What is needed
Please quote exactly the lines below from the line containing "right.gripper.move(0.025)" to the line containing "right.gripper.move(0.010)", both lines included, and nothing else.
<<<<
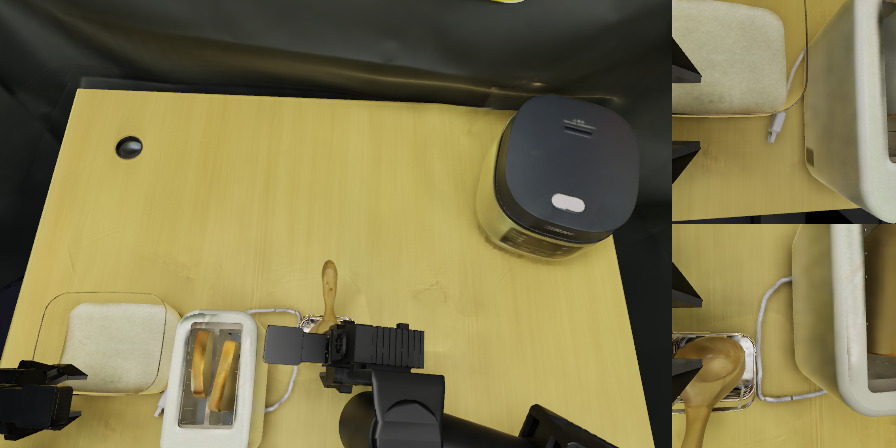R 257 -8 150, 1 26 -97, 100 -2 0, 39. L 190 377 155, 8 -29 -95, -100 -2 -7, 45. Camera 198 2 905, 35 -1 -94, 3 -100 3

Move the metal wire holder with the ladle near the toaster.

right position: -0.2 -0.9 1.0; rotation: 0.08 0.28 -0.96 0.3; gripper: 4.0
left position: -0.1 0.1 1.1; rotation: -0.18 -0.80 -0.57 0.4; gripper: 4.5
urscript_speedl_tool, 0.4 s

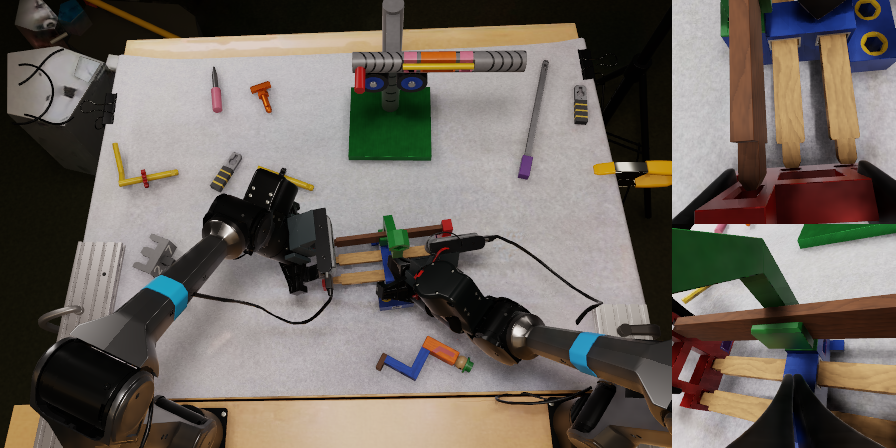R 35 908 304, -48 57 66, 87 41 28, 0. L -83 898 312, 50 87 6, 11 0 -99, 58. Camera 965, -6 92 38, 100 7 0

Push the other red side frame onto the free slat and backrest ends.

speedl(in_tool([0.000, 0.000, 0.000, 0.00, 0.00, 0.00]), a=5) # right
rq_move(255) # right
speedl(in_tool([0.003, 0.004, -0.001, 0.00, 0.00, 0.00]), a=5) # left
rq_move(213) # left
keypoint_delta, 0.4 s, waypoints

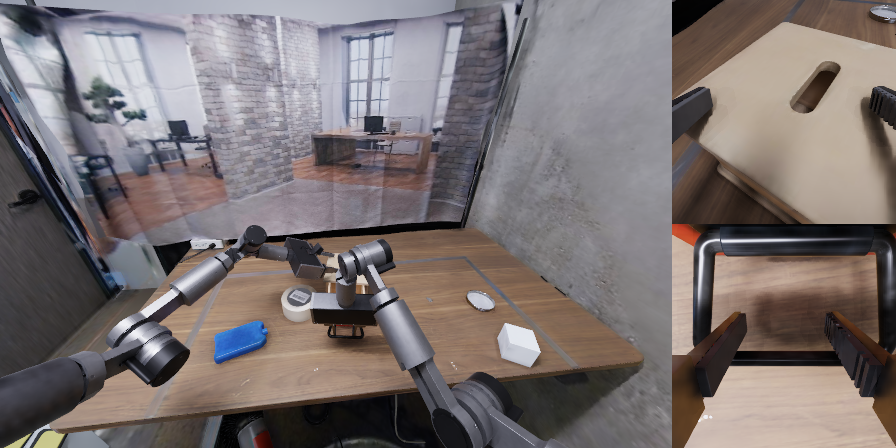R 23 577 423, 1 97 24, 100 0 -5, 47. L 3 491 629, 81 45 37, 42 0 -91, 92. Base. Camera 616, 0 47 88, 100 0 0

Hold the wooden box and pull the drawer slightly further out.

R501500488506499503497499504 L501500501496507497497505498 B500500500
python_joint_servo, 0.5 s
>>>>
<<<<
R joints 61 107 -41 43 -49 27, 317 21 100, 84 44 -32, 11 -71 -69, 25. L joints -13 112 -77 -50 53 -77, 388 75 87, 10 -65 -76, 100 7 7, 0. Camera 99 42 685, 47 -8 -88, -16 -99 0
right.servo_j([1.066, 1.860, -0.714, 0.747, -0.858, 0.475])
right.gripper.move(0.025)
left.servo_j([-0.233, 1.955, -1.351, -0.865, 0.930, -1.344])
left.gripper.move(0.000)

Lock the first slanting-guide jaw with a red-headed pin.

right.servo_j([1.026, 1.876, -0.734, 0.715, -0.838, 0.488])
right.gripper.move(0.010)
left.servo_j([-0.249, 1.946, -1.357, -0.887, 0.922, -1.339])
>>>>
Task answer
right.gripper.move(0.025)
left.servo_j([-0.233, 1.955, -1.351, -0.865, 0.930, -1.344])
left.gripper.move(0.000)

Lock the first slanting-guide jaw with a red-headed pin.

right.servo_j([1.026, 1.876, -0.734, 0.715, -0.838, 0.488])
right.gripper.move(0.010)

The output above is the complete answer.